俺はセリがしてくれた説明をナギに伝える。本人はまだ実感がないようなので家に帰った後確認したらいいだろう。
「次わたしー!」
そう言ってフウがチャロアイトに触れる。やはり何も起こらない。
付与はされているのだろうけど、これじゃよく分からんな。そもそも何が付与されるかもランダムだし、普通はどうやって確認しているのだろうか? 俺たちはセリが“心眼”で確認してくれるから大丈夫だが。

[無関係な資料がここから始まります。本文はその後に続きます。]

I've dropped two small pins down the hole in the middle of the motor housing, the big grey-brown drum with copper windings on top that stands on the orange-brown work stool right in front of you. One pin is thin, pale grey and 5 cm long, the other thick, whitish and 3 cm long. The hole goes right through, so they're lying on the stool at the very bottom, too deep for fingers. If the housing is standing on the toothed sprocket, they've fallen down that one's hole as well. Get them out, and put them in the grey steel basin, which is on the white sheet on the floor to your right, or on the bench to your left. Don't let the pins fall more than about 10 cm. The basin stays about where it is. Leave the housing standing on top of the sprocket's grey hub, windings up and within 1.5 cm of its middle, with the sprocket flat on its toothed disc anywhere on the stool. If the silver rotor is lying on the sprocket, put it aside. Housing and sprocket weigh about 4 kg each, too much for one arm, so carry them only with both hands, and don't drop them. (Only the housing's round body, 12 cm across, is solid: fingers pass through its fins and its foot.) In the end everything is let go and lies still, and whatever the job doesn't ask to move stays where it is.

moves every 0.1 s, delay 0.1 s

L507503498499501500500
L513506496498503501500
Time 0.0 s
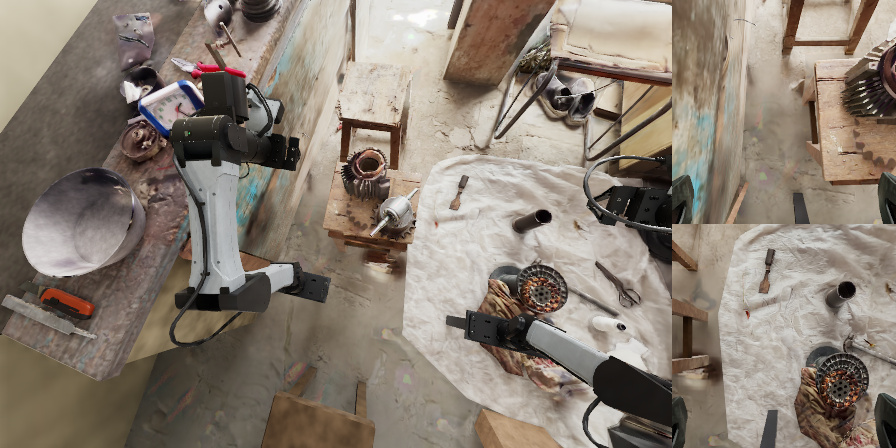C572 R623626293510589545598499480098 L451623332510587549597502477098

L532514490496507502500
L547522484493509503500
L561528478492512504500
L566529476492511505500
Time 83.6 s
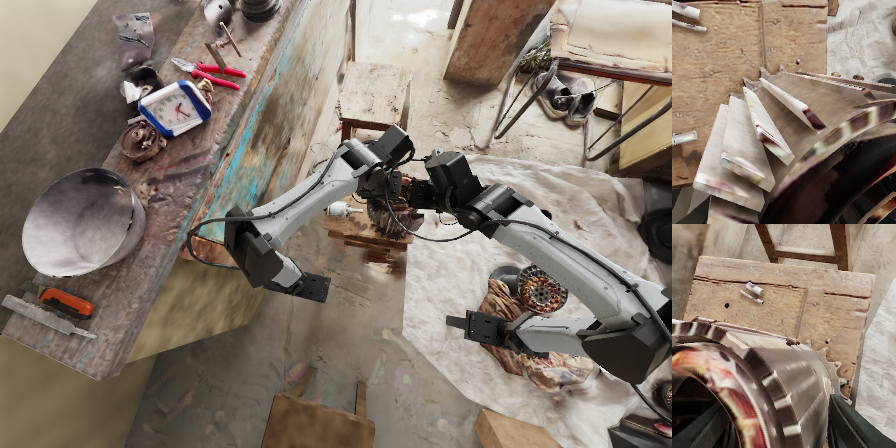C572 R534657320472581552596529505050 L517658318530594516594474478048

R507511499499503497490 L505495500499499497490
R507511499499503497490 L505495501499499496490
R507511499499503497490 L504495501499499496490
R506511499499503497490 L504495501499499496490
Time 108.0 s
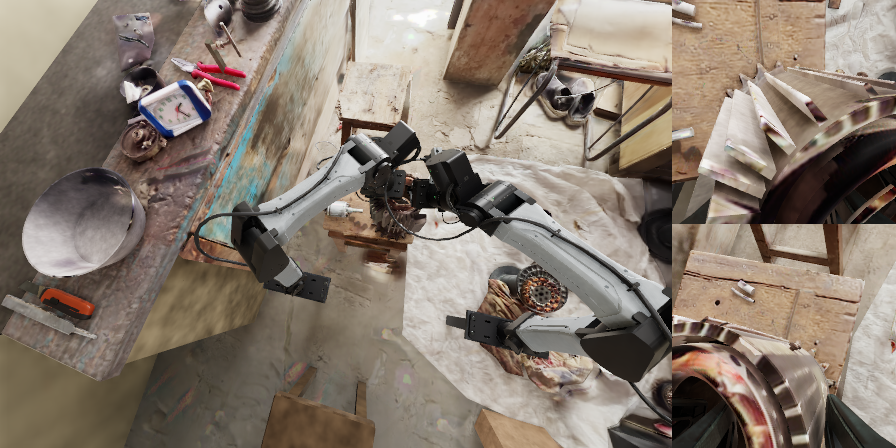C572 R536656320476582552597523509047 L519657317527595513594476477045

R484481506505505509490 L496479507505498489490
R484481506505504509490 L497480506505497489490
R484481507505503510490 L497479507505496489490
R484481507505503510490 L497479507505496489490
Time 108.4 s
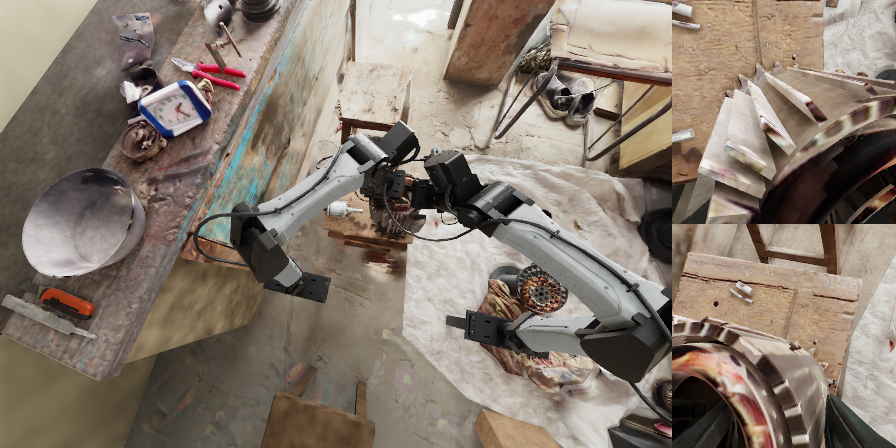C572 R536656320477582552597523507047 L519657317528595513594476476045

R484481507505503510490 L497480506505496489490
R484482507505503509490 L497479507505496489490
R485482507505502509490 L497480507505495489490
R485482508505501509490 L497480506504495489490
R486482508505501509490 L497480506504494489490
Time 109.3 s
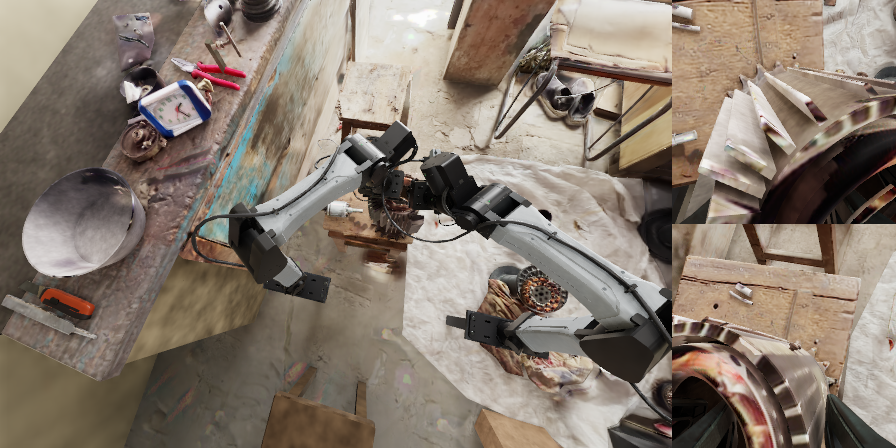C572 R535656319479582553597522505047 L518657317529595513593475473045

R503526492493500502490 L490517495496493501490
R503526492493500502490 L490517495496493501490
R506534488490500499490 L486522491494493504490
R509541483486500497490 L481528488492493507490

『フウは・・・“分割”やな。ウチも初めて見るし内容は分からへんわ』
お、セリでも知らないとはレアだな。
フウにはセリの言葉をそのまま伝える。
「え~!?セリちゃんでもよくわかんないの~?」
ちょっと不服そうだ。まぁ本人はすぐに使って遊びたいだけだろうけど。
分割か、何かを分けると言う事だろうか。
これも家に帰ってから確認だな。
「次は俺か・・・ セリ先にどうだ?」
『ええわ、ススム先でええで』
セリは順番を俺に譲ってくれた。
少し怖い気持ちもあるがチャロアイトに近づいて触れてみる。
見た目の想像通り表面は冷たかった。
「これでいいのか?」
俺はセリに確認する。
やっぱり目視じゃ付与されたかは分からないし、付与された感じもしない。
『アンタは・・・“過去視”?』
「かこし? なんだそりゃ』
名前 :イマオ ススム
種族 :人間
状態 :健康
特異性:旅の宿 光生成 過去視
セリが俺の情報を送ってくれた。
なるほど“過去視”ね。
名前から未来視の反対っぽいな。つまり過去が見えるって事か。
見てどうしろと?
『ウチに聞かれてもなぁ・・・』
確かにそうだけど・・・なんだろこの微妙な感じ。使えるのか使えないのかはっきりしない。
こう言う時は取説を見よう。
『今取ったやつが見れるんか?』
見れなかったら後で試すよ。そう思いつつセリと二人でスマホを見る。
“過去視”は追加されてた。
『「更新はや!」』
二人して突っ込んだ。
まだ取得して数分しか経ってないぞ。
過去視
物、風景などの過去の状態を見ることができる。意思により時間を遡ることが可能だが物に依って限度がある。また透過物に付与する事で第三者にも過去を見せることが可能。基本見えるだけであり、過去の状態に触れることは出来ない。
・・・見ても結局微妙だった。
媒介がいるが第三者でも見れるのはいいと思う。ただ、過去が見えるだけでは実用性があまり感じられない。しかし取得してしまった以上、このチャロアイトからはもう付与はされない。もうほっといても害しかないので壊すか・・・
「セリチャロアイトを頼む」
『分かったで。破片が飛ぶし少し離れといてや』
そう言ったので、ナギ達を連れてチャロアイトから離れる。
俺たちが離れたのを確認したセリは、体当たりで壊し始めた。
てっきり鎌風で切るんだと思ってたんだが・・・
そんなセリが壊すのを見つつナギが聞いてきた。
「ススムさんはどんな特異性だったんですか?」
「ああ、なんか過去が見える“過去視”だってさ」
「過去が見える・・・・えっと、忘れ物探すとき便利そうですね」
苦笑いしながら言ってくるナギ。無理しなくてもいいぞ、俺だって使い道が分からん。
「旅をしてたらどっかで使い道があるだろう。それよりもナギさんはいいの貰えたみたいだし良かったな」
「はい、ありがとうございます。私、種族固有しか無くて、自分の特異性が欲しかったんです!」
そう言って嬉しそうに話すナギ。
隣のフウは既に特異性からセリの解体作業に興味が移っている。
フウは元から持ってたし、ナギほど特異性に興味は無いみたいだ。
それから数分してセリが魔石を加えて近寄ってきた。チャロアイトは無事壊せたらしい。
・・・まだ少し残ってるが。
『これがチャロアイトの魔石や。これさえ取ってしもたらあとは勝手に風化するし、ほっといてもええんやで』
そう言う事であればそのままにしておこう。
ウインドドラゴンの魔石と、必要素材(ナギが欲しがった)も回収したし、一旦家に帰ろうか。
みんなにそれを伝え、門を出す。
「・・・・・」
扉を開けようとした時、ナギが村をずっと見ている事に気付いた。
「ナギさん?」
「あ、ええと、すみません。すぐ行きます」
そう言いつつも、目が村から離れない。
思い起こすことがあるのだろう。
「後で墓でも作ろうか・・・、俺たちにできるのはそれくらいだから」
「はい・・・ありがとうございます・・・」
そう言った彼女の目には涙が見えた。